Vintage idea modernizes emerging processes

April 6, 1998 Design News

FAST TRACK: MOTION CONTROL

Vintage idea modernizes emerging processes

Intelligent air-bearing design delivers repeatable precision

by John Lewis, Northeast Technical Editor

Westborough, MA--In its simplest form, an air bearing consists of nothing more than two accurately machined surfaces separated by a film of pressurized air. As surprising as it may seem in this era of rapidly advancing technology, however, design engineers are turning toward this rather "old" technology to solve a variety of problems such as improved precision, accuracy, cleanliness, and longer life. It also has helped put a small Massachusetts company, Dover Instrument Corp., on the map.

Although use of air as a bearing lubricant is an idea that dates back to the 1800s, it took air-bearing pioneers nearly a century to successfully implement the concept. Papers and patents written throughout the 1900s define modern air-bearing principles, but the lack of modern manufacturing and computational techniques limited early work in the field. In fact, practical applications for the technology didn't appear until the early space program needed to manufacture and measure components to accuracies of a millionth of an inch (25 nm).

The cornerstone of Dover Instrument, founded in 1964, was the work of a small team of engineers from MIT Instrumentation and Draper laboratories. The team solved the metrology problem with an air bearing design that ran true to a millionth of an inch. "The early years were lean," says Dover's President and CEO Stephen Hero, son of Dover's founder, John Hero. "Back then, not many applications required the kind of micro-inch motion that air bearings deliver."

Dover's early air bearings were fabricated and assembled in a 100-sq-ft cubical in a Westborough basement. Most were used in one-of-a-kind R&D, government, or aerospace projects. "We've grown from a company that supplied maybe a hundred components per year, to a present-day facility that fills 75,000 sq ft. Today we design, manufacture, and assemble thousands of components and systems annually."

"Driving this growth," says VP of Sales Mike Townsend, "is micro-electronic and optical product miniaturization, plus our shift from supplying components to integrating systems."

Miniaturization drives component features to tighter tolerances. This increases the number of products requiring air-bearing accuracy. Flat panel displays, diskdrives, diamond-turned optics, and semiconductors--emerging technologies 20 years ago--are now vital to the economy. Dover's recent 30,000-sq-ft expansion enables manufacture of hundreds of units to satisfy modern, high-volume production requirements.

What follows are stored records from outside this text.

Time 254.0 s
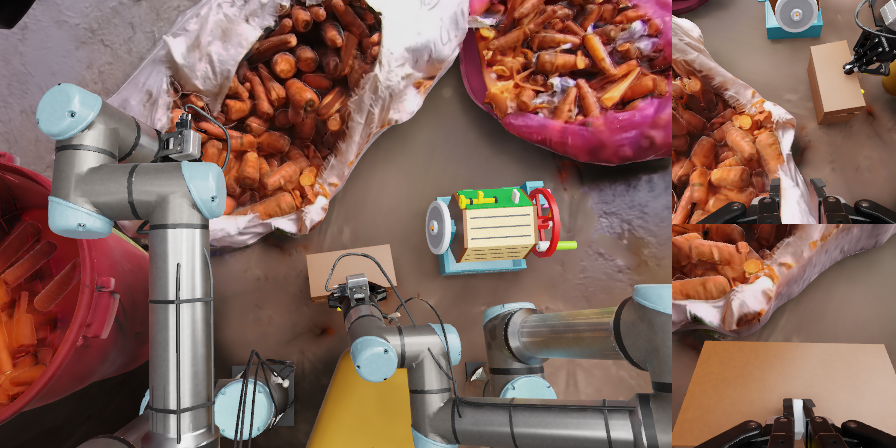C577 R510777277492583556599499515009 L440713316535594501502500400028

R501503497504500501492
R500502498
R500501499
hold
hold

Air-bearing integration. Dover's growth, spurred on by miniaturization, has also changed the way Dover implements its air bearings. Previously, customers specified air bearings with only mechanical accuracy in mind. They typically mounted a motor, then integrated it into their machine. Today customers specify not only mechanical accuracy, but often ask for specific throughputs, accelerations, and step and settle times.

To address these needs, Dover combines motor, amplifier, and control technologies into its air-bearing systems. "That's where most of our technical growth has come from," says Townsend. To support these technologies, the company employs close to 200 people, with 40 designers and engineers, 60 machinists, 60 assemblers, and other administrative, sales, and marketing staff.

A "long" project may last only six months. "From a technology standpoint, it's a fast-paced, exciting place to work," says VP of Engineering Phil Greene. Employees are exposed to a variety of industries and technologies. They frequently work on custom projects that have never been tried before. There's roughly a 40/60 split between standard product sales and custom design work, where engineers work closely with customers to implement catalog products into custom machines.

Technological advances and the drive toward miniaturization in semiconductors, microelectronics, and optics have propelled Dover?s average annual sales by 30% over the last six years.

Once an order comes in, a project engineer opens dialogue to cultivate the relationship, Townsend explains. After solving customer problems for one product, many customers return at the end of its life cycle to work on the next one.

Dover's engineers juggle many projects simultaneously. "As engineers are shipping one project, they're supporting products that have already shipped, and designing new ones," says Greene.

"A core management group meets regularly to make 'big-picture' decisions as to where the company is headed," Greene explains. "Once decisions are made, however, management empowers individual employees to take whatever steps are necessary to make a better product or satisfy the customer further," Townsend adds.

Hiring prospects are good for engineers at Dover. The company hired 65 people last year, 12 were engineers. Greene looks for engineers with a "can do" attitude and the ability to think quickly, adapt, and execute practical solutions. "A company such as ours depends on team players," Greene says. Engineers need good interpersonal skills and business sense. "The hardest part of the job is doing custom design work with limited time, and understanding that the opportunity to satisfy a customer may evaporate."

"The schedule can be hectic, and our people put in a lot of hours. Still there's virtually zero turnover among employees here," Townsend says. "We have many employees that have worked here for 10, 15, or even 20 years."

Despite its rapid growth, Dover strives to maintain a small-company atmosphere. "We try to keep the entrepreneurial spirit alive within the company," Hero says. The comprehensive benefits and rewards system, tied to individual and team effort, includes bonuses and profit sharing.